Feasibility and Utility of Artificial Intelligence (AI) / Machine Learning (ML) - Driven Advanced Intraoperative Visualization and Identification of Critical Anatomic Structures and Procedural Phases in Laparoscopic Cholecystectomy
The goal of this study is to evaluate the utility and efficacy of an artificial intelligence (AI) model at identifying structures and phases of surgery compared to traditional white light assessment by trained surgeons. Surgeons will perform the procedure in their standard practice, while the AI model analyzes data from the laparoscopic camera. Surgeons will be asked to audibly state when they identify structures and enter different phases of the surgical procedure. The AI will not alter the surgeon's view or be visible to the surgeon, and the surgeon will perform the procedure in the exact same fashion as they typically do.

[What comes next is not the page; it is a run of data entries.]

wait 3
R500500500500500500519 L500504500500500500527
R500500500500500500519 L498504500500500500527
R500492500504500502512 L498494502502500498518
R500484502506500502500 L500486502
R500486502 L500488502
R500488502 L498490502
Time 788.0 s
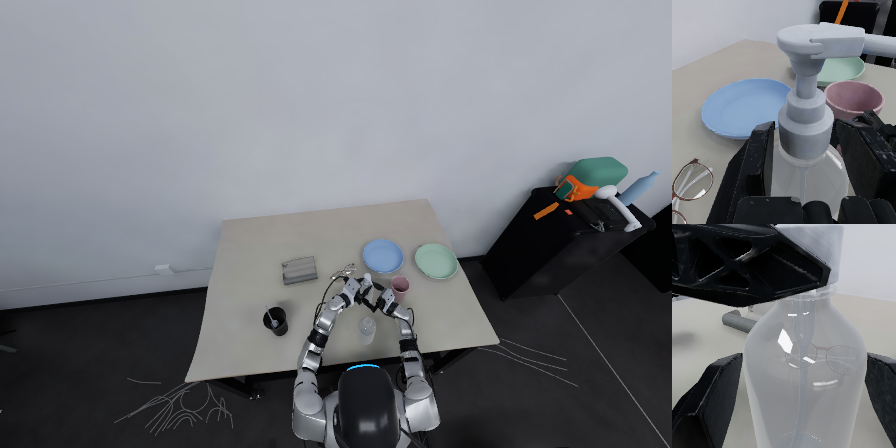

• All patients age \> 18 years old who are planned for elective laparoscopic cholecystectomy; spoken command and literacy in the native language spoken at each participating center; ability to understand and follow study procedures; and having provided signed consent.
• Eligible patients will be screened and assigned as per risk calculator for difficulty of LC
• Diagnosis:
‣ All patients with clinical suspicion and diagnosis of symptomatic cholelithiasis or cholecystitis planned for cholecystectomy.
⁃ Typical imaging as per standard workup findings including US, CT and/or MRI. Plain radiographs and contrast imaging may be obtained by referring physicians and are helpful for confirming the clinical diagnosis.
• Prior therapy:
• o Patients with prior surgery are eligible for enrollment.
• Laboratory:
‣ Hemoglobin \> 9 g/dL
⁃ Platelet count ≥75,000/µL (may receive transfusions)
⁃ Normal prothrombin time (PT), partial thromboplastin time (PTT) and international normalized ratio (INR) \< 1.5 x upper limit of normal (including patients on prophylactic anticoagulation)
⁃ Liver Function Test
⁃ Renal function: Age-adjusted normal serum creatinine
⁃ Adequate pulmonary function: Defined as no dyspnea at rest, and a pulse oximetry \>94% on room air if there is any clinical indication for determination.